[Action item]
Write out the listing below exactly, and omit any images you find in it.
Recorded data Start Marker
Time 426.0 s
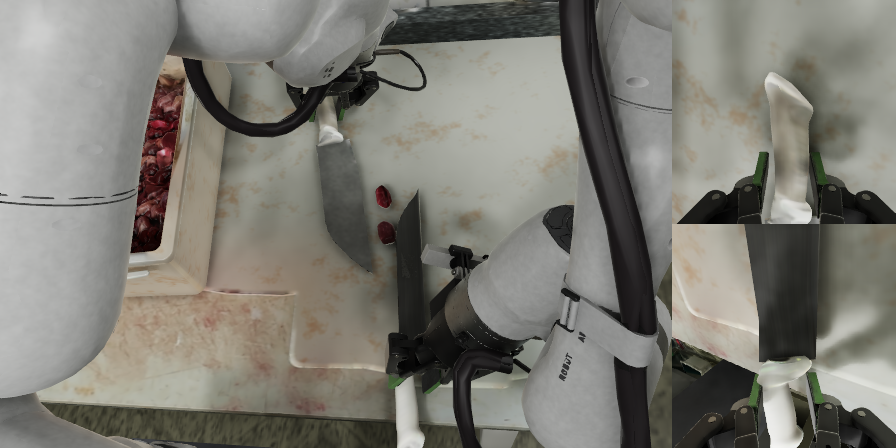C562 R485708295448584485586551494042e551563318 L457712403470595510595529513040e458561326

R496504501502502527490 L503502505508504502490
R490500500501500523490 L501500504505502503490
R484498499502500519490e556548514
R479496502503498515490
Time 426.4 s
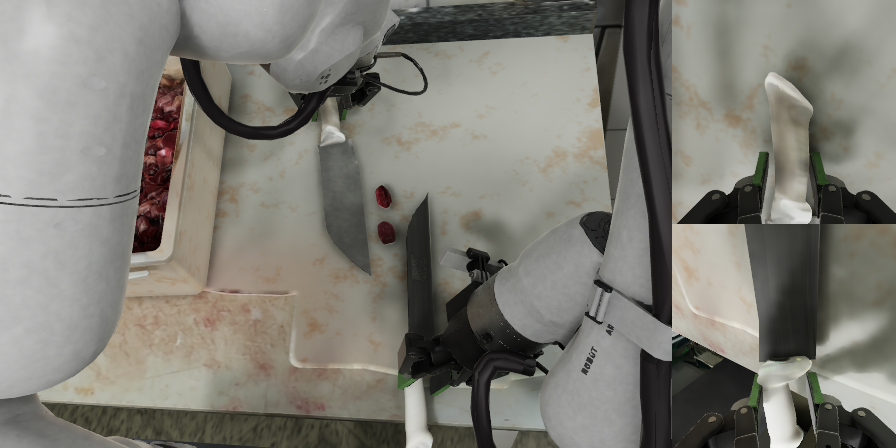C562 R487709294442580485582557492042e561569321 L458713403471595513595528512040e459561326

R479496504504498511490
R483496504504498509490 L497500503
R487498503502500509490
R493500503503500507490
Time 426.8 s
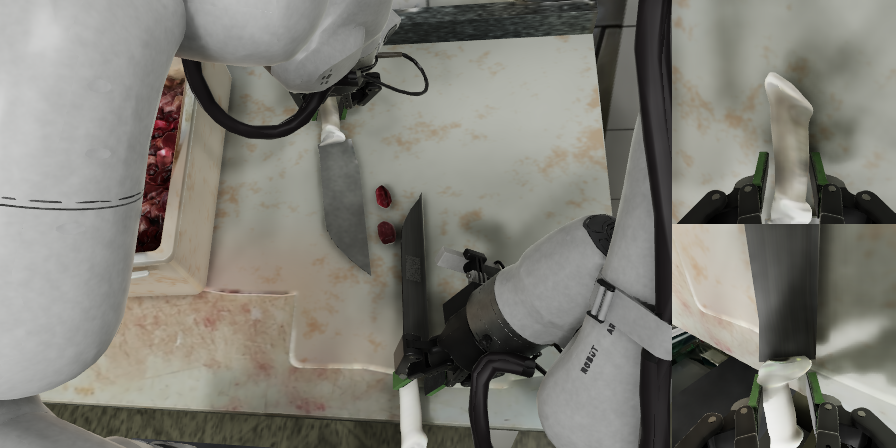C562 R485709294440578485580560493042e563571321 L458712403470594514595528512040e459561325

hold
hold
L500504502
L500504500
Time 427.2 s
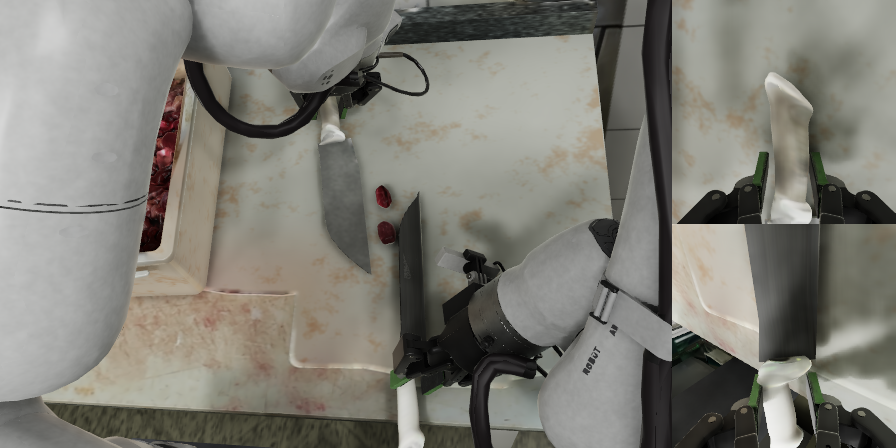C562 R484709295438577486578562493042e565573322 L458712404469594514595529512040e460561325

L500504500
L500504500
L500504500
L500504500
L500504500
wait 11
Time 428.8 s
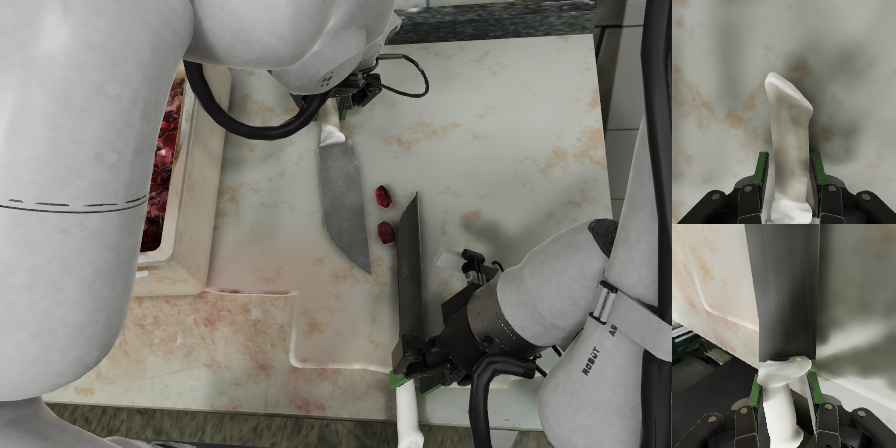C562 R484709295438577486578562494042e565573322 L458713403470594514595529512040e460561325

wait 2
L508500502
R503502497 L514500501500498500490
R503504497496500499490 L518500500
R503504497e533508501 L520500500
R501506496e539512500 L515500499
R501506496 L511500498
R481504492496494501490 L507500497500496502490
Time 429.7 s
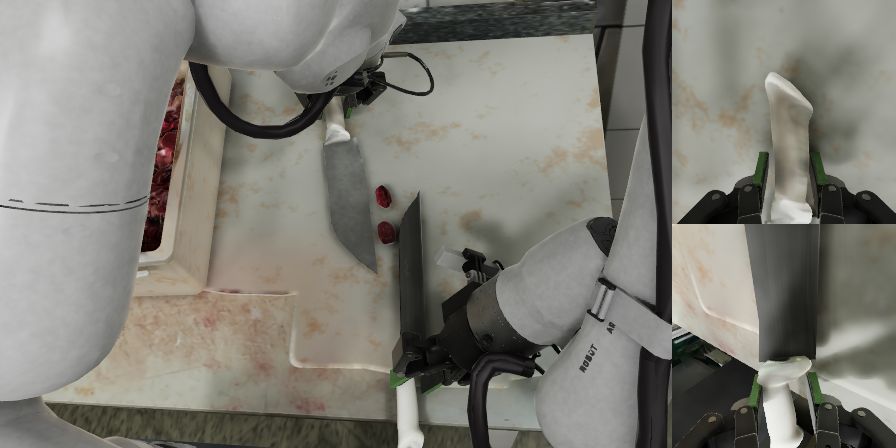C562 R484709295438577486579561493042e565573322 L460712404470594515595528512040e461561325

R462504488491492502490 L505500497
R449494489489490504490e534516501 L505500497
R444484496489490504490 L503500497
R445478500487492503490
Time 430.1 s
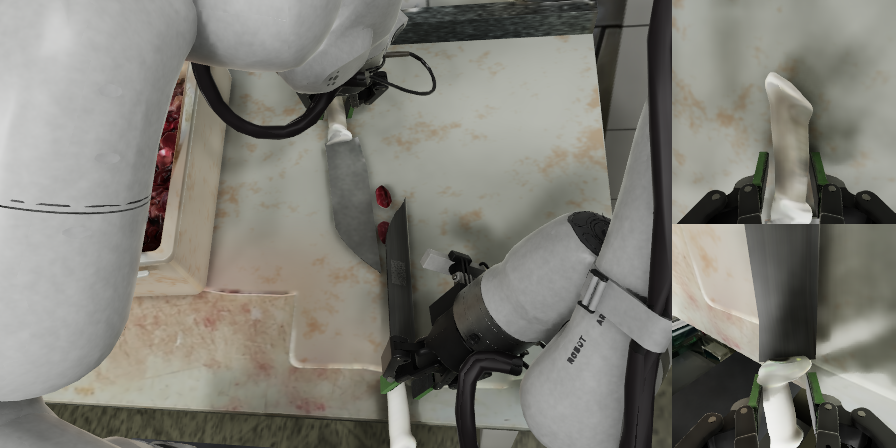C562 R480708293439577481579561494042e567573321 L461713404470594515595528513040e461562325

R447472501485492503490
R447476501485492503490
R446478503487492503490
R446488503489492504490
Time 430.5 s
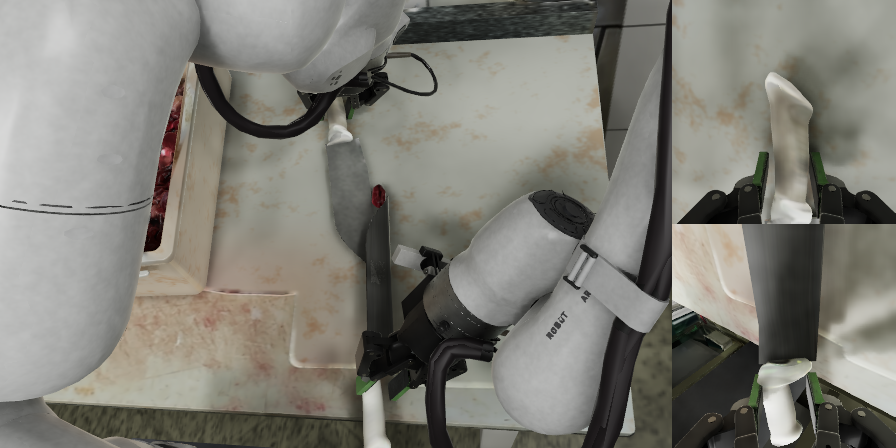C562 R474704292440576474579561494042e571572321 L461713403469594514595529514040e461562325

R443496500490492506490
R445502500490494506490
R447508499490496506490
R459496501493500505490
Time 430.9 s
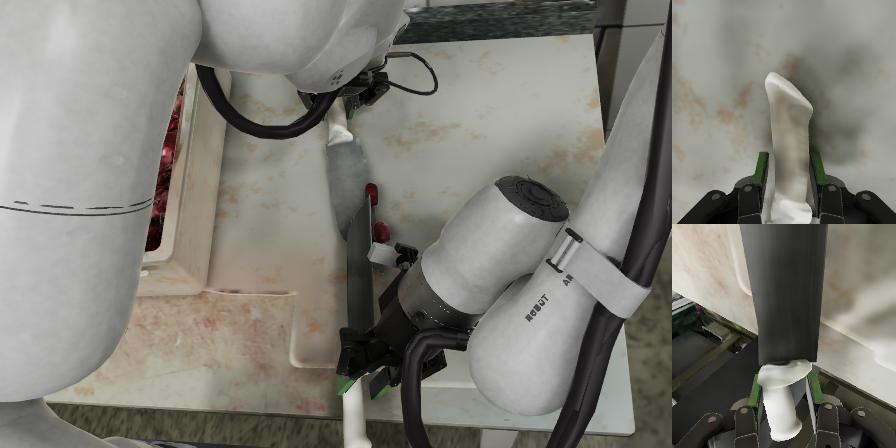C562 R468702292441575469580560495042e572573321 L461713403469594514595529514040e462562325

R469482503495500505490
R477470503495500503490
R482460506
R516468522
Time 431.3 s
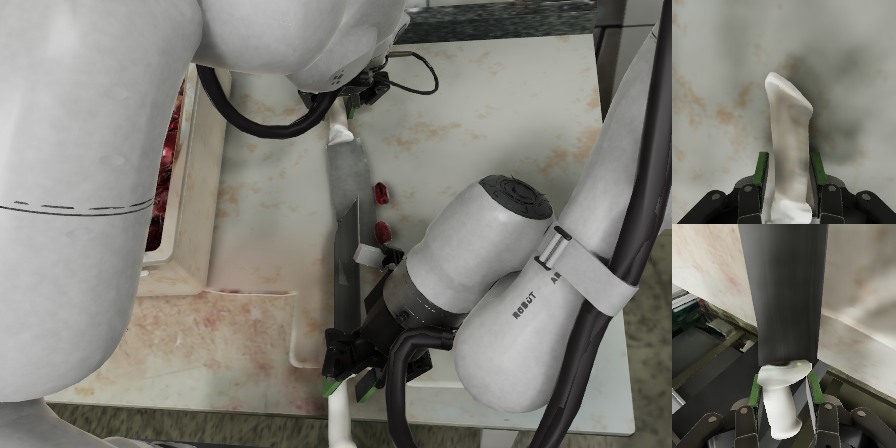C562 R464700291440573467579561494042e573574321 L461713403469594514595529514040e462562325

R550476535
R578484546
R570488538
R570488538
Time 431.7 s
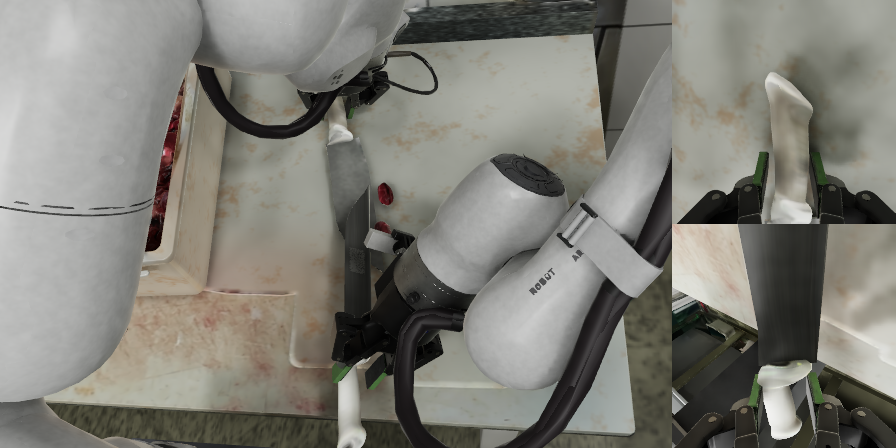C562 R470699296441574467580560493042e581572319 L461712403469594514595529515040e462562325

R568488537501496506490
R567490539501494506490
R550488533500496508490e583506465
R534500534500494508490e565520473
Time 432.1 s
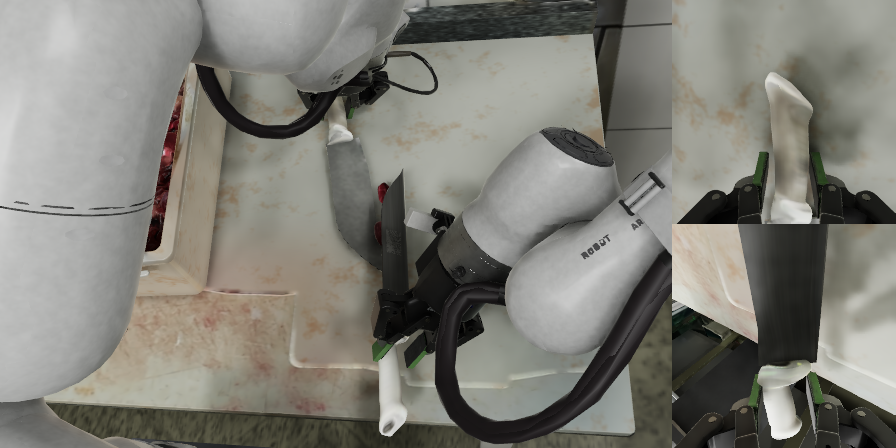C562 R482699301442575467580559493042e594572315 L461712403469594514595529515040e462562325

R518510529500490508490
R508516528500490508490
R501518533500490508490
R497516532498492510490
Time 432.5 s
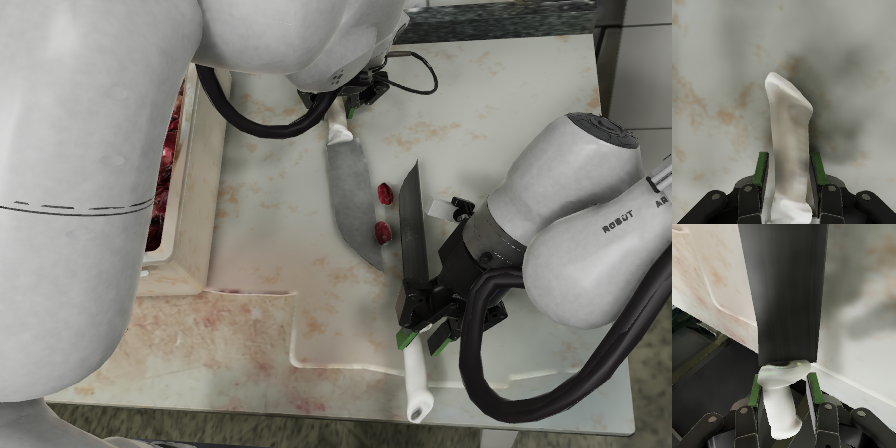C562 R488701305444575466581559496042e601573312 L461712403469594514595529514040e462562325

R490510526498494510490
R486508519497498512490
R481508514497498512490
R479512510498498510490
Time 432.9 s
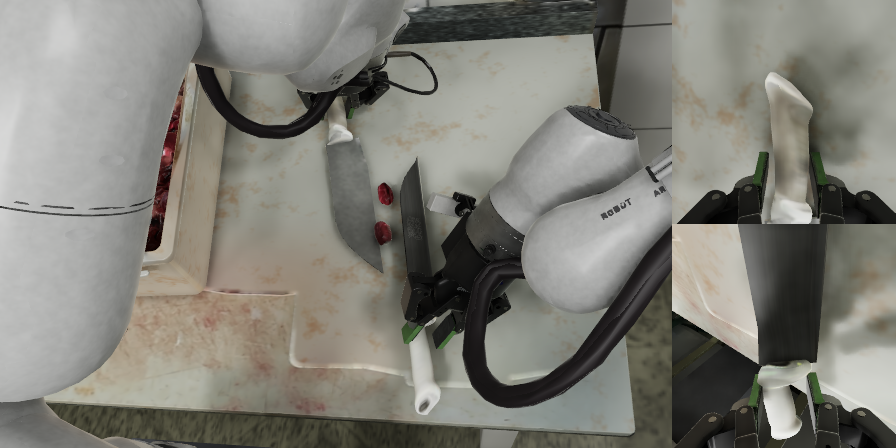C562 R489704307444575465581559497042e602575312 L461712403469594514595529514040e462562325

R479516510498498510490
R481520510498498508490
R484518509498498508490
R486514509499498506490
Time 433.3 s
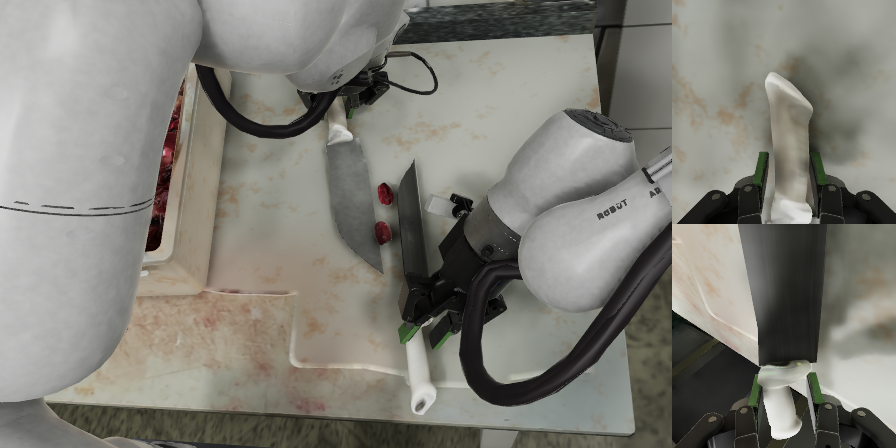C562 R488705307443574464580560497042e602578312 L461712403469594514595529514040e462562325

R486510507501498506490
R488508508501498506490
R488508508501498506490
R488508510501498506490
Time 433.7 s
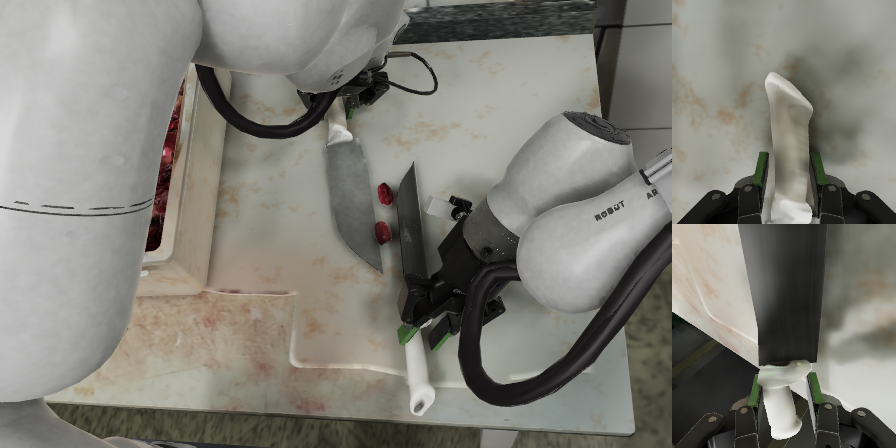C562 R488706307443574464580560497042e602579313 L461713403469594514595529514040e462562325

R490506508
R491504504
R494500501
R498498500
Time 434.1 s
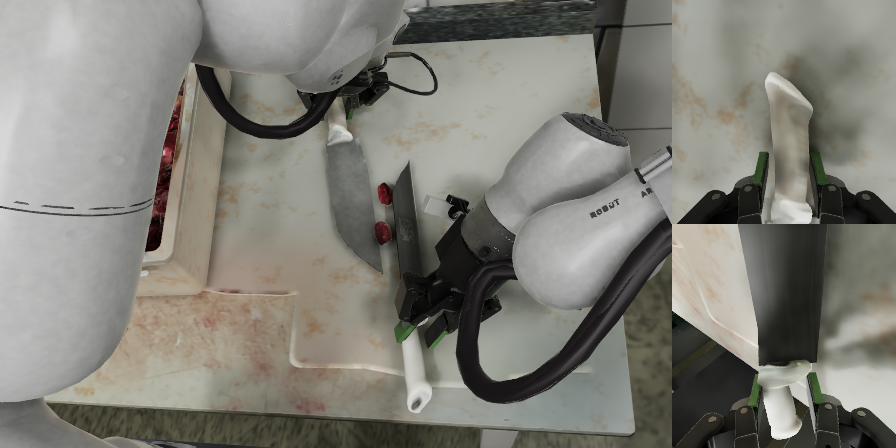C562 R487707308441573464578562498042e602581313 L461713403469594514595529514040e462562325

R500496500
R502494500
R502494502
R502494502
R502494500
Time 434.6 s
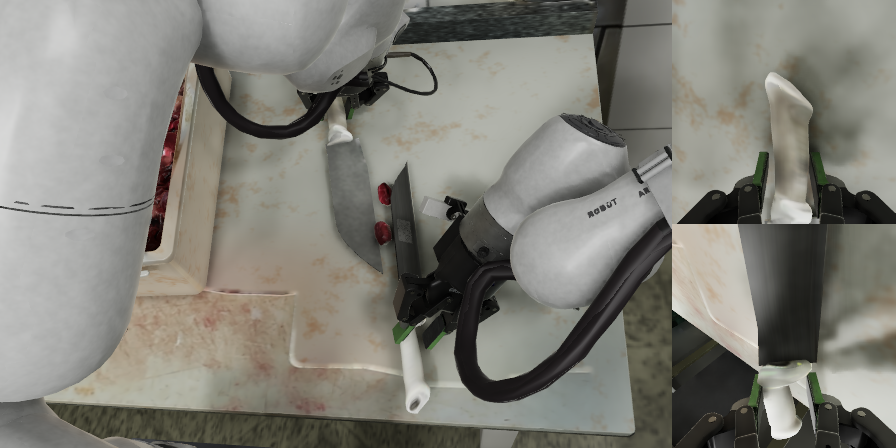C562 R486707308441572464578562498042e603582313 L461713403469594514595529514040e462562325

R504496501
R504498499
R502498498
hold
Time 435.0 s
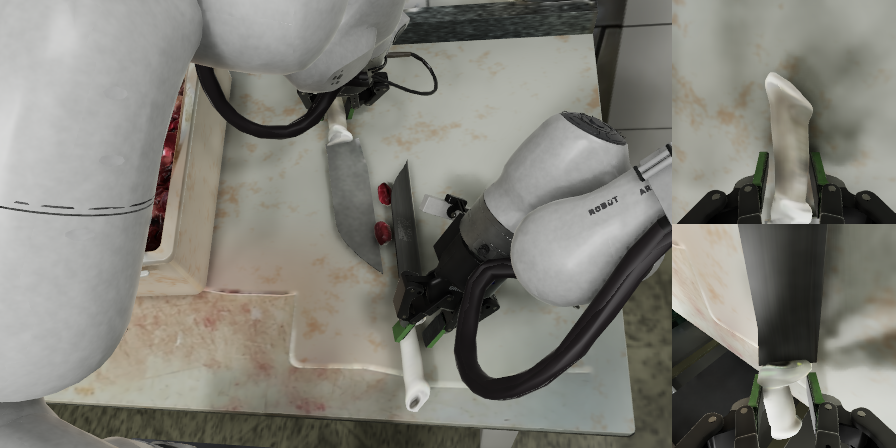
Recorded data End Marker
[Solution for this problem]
Time 426.0 s
C562 R485708295448584485586551494042e551563318 L457712403470595510595529513040e458561326

R496504501502502527490 L503502505508504502490
R490500500501500523490 L501500504505502503490
R484498499502500519490e556548514
R479496502503498515490
Time 426.4 s
C562 R487709294442580485582557492042e561569321 L458713403471595513595528512040e459561326

R479496504504498511490
R483496504504498509490 L497500503
R487498503502500509490
R493500503503500507490
Time 426.8 s
C562 R485709294440578485580560493042e563571321 L458712403470594514595528512040e459561325

hold
hold
L500504502
L500504500
Time 427.2 s
C562 R484709295438577486578562493042e565573322 L458712404469594514595529512040e460561325

L500504500
L500504500
L500504500
L500504500
L500504500
wait 11
Time 428.8 s
C562 R484709295438577486578562494042e565573322 L458713403470594514595529512040e460561325

wait 2
L508500502
R503502497 L514500501500498500490
R503504497496500499490 L518500500
R503504497e533508501 L520500500
R501506496e539512500 L515500499
R501506496 L511500498
R481504492496494501490 L507500497500496502490
Time 429.7 s
C562 R484709295438577486579561493042e565573322 L460712404470594515595528512040e461561325

R462504488491492502490 L505500497
R449494489489490504490e534516501 L505500497
R444484496489490504490 L503500497
R445478500487492503490
Time 430.1 s
C562 R480708293439577481579561494042e567573321 L461713404470594515595528513040e461562325

R447472501485492503490
R447476501485492503490
R446478503487492503490
R446488503489492504490
Time 430.5 s
C562 R474704292440576474579561494042e571572321 L461713403469594514595529514040e461562325

R443496500490492506490
R445502500490494506490
R447508499490496506490
R459496501493500505490
Time 430.9 s
C562 R468702292441575469580560495042e572573321 L461713403469594514595529514040e462562325

R469482503495500505490
R477470503495500503490
R482460506
R516468522
Time 431.3 s
C562 R464700291440573467579561494042e573574321 L461713403469594514595529514040e462562325

R550476535
R578484546
R570488538
R570488538
Time 431.7 s
C562 R470699296441574467580560493042e581572319 L461712403469594514595529515040e462562325

R568488537501496506490
R567490539501494506490
R550488533500496508490e583506465
R534500534500494508490e565520473
Time 432.1 s
C562 R482699301442575467580559493042e594572315 L461712403469594514595529515040e462562325

R518510529500490508490
R508516528500490508490
R501518533500490508490
R497516532498492510490
Time 432.5 s
C562 R488701305444575466581559496042e601573312 L461712403469594514595529514040e462562325

R490510526498494510490
R486508519497498512490
R481508514497498512490
R479512510498498510490
Time 432.9 s
C562 R489704307444575465581559497042e602575312 L461712403469594514595529514040e462562325

R479516510498498510490
R481520510498498508490
R484518509498498508490
R486514509499498506490
Time 433.3 s
C562 R488705307443574464580560497042e602578312 L461712403469594514595529514040e462562325

R486510507501498506490
R488508508501498506490
R488508508501498506490
R488508510501498506490
Time 433.7 s
C562 R488706307443574464580560497042e602579313 L461713403469594514595529514040e462562325

R490506508
R491504504
R494500501
R498498500
Time 434.1 s
C562 R487707308441573464578562498042e602581313 L461713403469594514595529514040e462562325

R500496500
R502494500
R502494502
R502494502
R502494500
Time 434.6 s
C562 R486707308441572464578562498042e603582313 L461713403469594514595529514040e462562325

R504496501
R504498499
R502498498
hold
Time 435.0 s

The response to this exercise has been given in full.